Figure 1.

A pro-adhesive PPARγ-mediated chemokine receptor switch, CCR2→CX3CR1, in atherosclerosis. LDL diffuses from the blood into the vascular intima, where it undergoes oxidative modifications forming randomly distributed extracellular pools of oxLDL and its stable linoleic acid metabolites. Circulating blood monocytes expressing both CCR2 and CX3CR1 invade inflamed arteries in response to pro-inflammatory cytokines and chemoattractants produced by vascular endothelium through a multi-step process that includes selectin-mediated rolling, integrin-firm arrest, spreading and diapedesis.

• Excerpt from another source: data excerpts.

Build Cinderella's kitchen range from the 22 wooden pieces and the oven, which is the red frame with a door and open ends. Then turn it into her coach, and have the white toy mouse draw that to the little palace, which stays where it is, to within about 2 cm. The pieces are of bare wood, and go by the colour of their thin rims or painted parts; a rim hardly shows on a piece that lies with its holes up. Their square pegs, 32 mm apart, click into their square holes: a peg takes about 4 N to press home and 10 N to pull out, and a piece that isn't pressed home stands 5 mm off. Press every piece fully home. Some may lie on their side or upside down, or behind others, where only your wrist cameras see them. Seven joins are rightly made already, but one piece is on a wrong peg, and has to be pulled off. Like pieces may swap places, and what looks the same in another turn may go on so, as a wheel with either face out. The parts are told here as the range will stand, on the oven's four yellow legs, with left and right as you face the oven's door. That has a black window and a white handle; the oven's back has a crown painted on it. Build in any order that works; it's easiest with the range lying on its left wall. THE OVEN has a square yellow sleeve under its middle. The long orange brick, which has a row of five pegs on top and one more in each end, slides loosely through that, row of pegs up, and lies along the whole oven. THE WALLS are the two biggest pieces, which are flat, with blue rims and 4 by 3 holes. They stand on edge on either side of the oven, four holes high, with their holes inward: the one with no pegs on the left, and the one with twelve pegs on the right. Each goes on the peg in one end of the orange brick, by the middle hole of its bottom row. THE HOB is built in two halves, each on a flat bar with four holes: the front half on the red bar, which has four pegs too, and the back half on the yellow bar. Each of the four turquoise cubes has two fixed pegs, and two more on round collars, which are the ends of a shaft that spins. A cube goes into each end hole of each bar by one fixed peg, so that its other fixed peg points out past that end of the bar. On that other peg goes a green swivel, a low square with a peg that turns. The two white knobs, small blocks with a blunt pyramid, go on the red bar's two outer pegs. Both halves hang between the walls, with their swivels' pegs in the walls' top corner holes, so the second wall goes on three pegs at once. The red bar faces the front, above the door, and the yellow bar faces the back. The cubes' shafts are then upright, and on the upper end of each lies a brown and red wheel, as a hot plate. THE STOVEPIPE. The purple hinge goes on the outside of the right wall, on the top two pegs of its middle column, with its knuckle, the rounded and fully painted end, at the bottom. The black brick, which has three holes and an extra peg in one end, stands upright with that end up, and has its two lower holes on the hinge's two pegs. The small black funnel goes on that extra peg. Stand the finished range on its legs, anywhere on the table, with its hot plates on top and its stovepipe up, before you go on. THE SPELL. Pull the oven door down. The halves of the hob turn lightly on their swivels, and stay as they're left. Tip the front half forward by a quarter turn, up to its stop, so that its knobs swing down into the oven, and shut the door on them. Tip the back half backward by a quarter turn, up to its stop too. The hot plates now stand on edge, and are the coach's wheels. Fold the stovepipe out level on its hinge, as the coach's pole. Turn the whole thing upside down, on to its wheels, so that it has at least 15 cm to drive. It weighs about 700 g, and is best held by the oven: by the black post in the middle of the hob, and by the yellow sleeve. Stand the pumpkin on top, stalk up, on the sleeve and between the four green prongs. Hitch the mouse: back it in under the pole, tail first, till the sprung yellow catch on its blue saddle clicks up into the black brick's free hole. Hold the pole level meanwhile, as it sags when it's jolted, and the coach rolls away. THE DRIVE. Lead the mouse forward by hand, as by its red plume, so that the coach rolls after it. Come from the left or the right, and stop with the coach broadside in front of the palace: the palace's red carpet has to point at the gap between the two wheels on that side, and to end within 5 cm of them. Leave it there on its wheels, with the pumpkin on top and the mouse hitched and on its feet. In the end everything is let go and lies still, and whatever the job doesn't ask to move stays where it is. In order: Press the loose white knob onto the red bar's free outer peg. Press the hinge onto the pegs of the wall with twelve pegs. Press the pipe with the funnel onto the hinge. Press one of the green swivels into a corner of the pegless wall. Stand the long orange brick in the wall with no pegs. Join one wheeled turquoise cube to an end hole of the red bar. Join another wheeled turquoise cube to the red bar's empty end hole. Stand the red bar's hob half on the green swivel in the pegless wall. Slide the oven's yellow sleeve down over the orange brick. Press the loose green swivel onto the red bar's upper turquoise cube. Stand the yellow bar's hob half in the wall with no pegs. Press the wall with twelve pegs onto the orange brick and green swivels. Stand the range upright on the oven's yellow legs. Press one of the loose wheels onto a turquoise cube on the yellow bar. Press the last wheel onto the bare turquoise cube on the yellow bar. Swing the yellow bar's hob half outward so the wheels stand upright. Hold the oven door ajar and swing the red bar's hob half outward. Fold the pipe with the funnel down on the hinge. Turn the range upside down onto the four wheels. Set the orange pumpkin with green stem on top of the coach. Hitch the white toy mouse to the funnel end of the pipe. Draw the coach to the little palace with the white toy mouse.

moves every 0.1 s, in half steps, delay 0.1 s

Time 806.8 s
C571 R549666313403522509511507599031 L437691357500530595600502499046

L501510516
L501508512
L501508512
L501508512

After entering the subendothelial space, the atheromatous microenvironment rich in oxLDL stimulates monocyte differentiation into foamy macrophages that are the predominant cell population in early atherosclerotic lesions. Furthermore, ingestion of oxLDL by monocytes activates the transcription factor PPARγ, which not only participates in maturation of monocytes to macrophages, but also promotes simultaneous downregulation of CCR2 and upregulation of the adhesion chemokine receptor CX3CR1 expression, thus promoting cessation of macrophage migration, and their capture and retention in the plaque. Furthermore, since CX3CR1 and its ligand CX3CL1 are expressed by various cell types in lesions, this pro-adhesive CCR2→CX3CR1 switch may support formation of numerous heterotypic and homotypic intercellular interactions maintained by a pro-atherogenic CX3CL1-CX3CR1 axis that may contribute towards organization of cells in plaque. Mo, monocyte; Mϕ, foamy macrophage; oxLDL, oxidized LDL; SMC, smooth muscle cell.